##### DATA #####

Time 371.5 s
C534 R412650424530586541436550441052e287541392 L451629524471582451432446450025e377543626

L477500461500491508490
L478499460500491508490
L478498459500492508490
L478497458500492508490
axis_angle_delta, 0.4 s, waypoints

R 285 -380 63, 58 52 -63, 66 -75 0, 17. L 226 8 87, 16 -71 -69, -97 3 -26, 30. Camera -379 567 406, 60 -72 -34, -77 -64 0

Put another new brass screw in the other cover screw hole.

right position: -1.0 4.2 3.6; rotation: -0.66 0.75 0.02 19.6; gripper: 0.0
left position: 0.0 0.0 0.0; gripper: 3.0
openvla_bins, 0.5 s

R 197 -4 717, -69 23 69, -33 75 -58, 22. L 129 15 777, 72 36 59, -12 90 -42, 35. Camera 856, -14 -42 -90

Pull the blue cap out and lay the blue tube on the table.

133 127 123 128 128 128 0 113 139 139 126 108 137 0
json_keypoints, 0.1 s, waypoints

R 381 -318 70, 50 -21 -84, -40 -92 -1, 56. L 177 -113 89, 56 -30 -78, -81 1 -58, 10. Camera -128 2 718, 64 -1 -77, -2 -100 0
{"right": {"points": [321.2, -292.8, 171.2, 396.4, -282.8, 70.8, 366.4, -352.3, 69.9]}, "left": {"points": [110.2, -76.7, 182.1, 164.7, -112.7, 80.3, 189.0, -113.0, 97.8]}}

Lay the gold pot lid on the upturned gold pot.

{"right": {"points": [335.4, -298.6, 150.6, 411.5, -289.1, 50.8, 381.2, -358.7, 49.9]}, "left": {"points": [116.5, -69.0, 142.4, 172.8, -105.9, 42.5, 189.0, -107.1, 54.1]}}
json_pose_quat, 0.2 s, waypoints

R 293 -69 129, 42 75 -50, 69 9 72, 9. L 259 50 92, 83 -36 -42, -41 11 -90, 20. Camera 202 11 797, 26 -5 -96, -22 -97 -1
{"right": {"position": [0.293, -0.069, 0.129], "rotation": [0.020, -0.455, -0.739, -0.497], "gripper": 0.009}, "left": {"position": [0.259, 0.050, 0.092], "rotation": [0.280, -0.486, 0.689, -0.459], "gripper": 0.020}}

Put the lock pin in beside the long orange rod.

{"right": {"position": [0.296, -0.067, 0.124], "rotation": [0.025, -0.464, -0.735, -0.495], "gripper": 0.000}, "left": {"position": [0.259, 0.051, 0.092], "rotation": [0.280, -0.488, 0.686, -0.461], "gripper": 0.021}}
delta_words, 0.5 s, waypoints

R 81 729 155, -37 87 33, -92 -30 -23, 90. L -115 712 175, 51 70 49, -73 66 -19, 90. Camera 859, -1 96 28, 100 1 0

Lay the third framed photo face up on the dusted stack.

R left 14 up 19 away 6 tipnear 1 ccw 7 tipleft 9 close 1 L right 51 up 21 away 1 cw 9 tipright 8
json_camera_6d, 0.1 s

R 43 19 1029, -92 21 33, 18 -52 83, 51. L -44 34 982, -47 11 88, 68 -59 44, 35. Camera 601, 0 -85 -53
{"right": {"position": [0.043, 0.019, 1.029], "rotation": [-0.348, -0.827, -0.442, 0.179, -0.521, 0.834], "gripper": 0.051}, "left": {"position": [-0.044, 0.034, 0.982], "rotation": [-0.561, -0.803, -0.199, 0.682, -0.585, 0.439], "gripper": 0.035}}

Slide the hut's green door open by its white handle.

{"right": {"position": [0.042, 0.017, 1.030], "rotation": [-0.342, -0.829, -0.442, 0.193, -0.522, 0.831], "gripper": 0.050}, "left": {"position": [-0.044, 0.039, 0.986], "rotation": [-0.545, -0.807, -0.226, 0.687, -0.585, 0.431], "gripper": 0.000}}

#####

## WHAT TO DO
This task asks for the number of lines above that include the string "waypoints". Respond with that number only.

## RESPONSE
4